Simply, a neutral spine alignment is when the pelvis is balanced between the two exaggerated anterior and posterior positions. To become familiar with this position in your own body try lying on your back with your knees bent and your feet flat on the floor. Make sure that your legs are parallel with your heels, toes, knees, and hips all in one line. Let your arms rest at your sides. Relax your body, including your shoulders, neck, and jaw. Allow your back to rest on the floor, without effort. Your spine should have two areas that do not touch the mat underneath you: your neck and your lower back (the cervical spine and lumbar spine). These natural curves in your back function to absorb shock when you’re standing, running, jumping, or simply walking around town.

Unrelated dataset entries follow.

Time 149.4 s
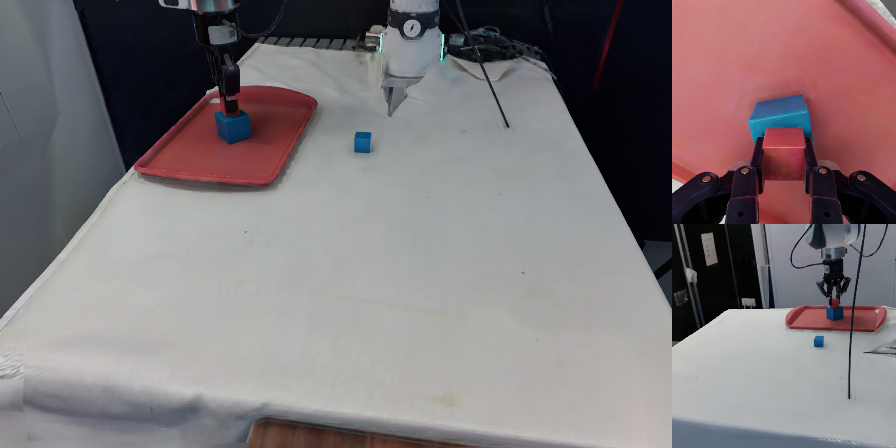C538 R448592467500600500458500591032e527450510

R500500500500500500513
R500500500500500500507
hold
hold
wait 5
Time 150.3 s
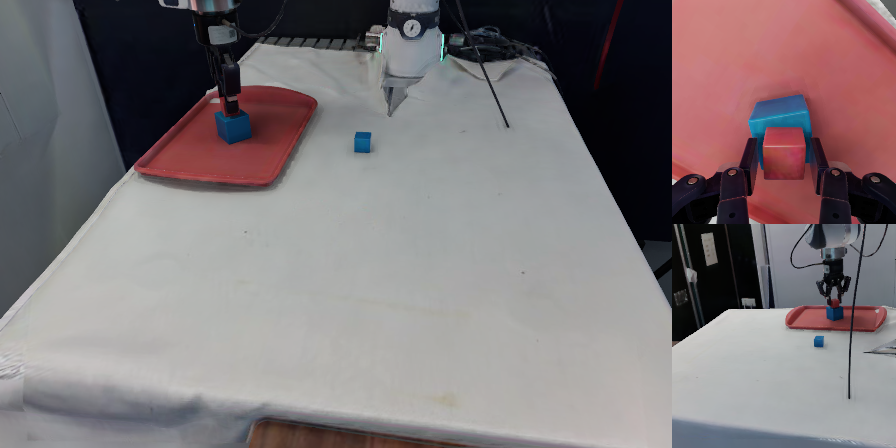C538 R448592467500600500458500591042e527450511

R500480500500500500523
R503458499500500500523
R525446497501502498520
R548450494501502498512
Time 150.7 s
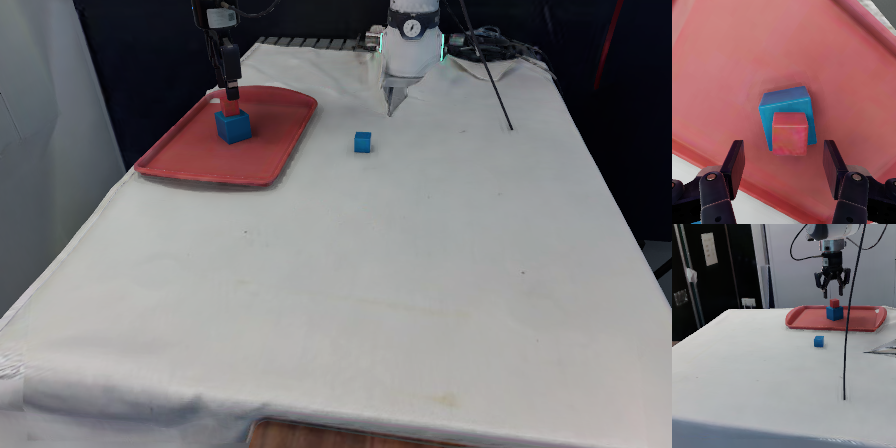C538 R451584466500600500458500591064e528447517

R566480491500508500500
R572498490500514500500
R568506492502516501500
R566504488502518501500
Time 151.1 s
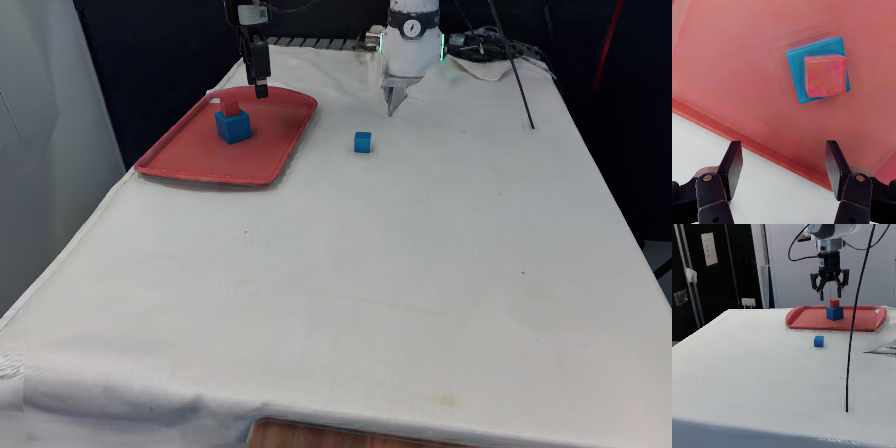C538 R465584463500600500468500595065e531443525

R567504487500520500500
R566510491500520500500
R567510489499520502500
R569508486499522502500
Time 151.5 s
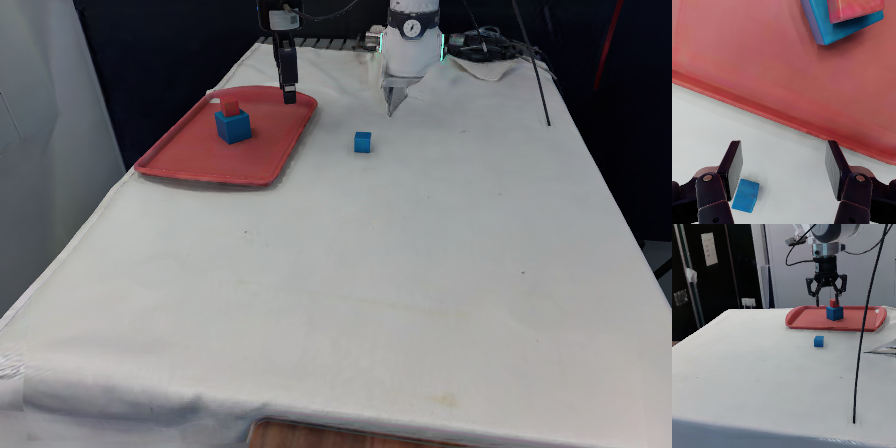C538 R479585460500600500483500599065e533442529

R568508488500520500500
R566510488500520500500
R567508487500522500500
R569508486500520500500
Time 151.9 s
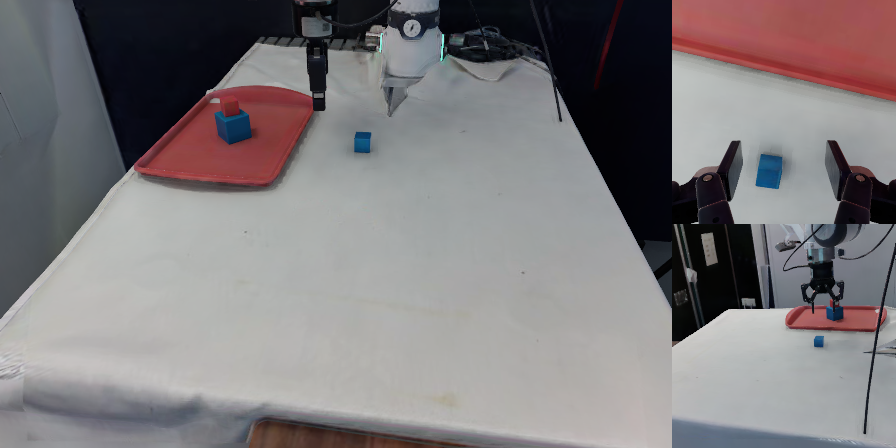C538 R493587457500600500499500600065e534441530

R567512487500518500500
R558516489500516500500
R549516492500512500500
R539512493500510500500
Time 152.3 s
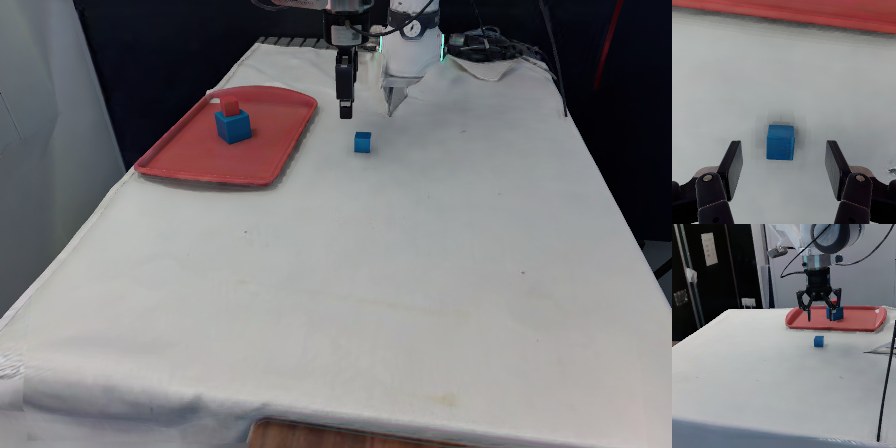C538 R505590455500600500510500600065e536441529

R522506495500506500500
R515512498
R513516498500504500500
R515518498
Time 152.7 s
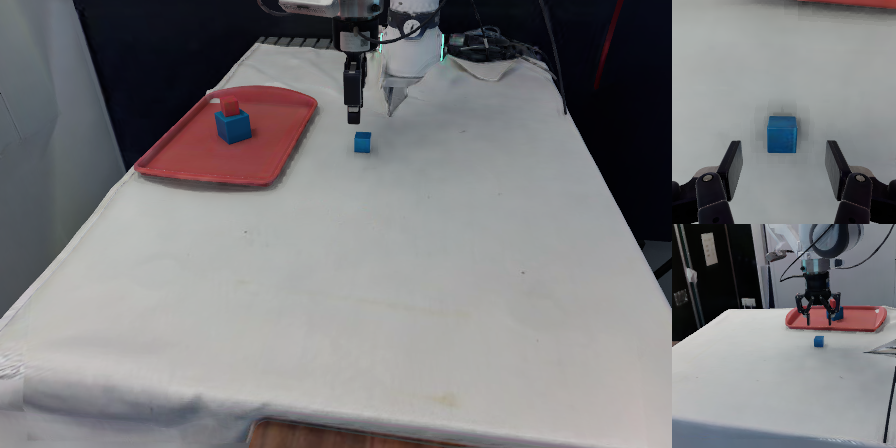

When you sit, it’s important to maintain the natural curves in your spine to prevent lower back and neck strain.

Now place one hand one your rib cage ensuring your rib cage is closed. Breathe Deeply into your back and the sides of your rib cage, and all the way down to the pelvis. Exhale and use your abs to press your lower spine into the floor in a pelvic tuck. Inhale to release. Exhale and pull your lower spine up, away from the floor creating a pelvic tilt. Inhale to release. This exercise helps to feel the exaggerated positions of your spine that we want to avoid, so that we can find a balanced position.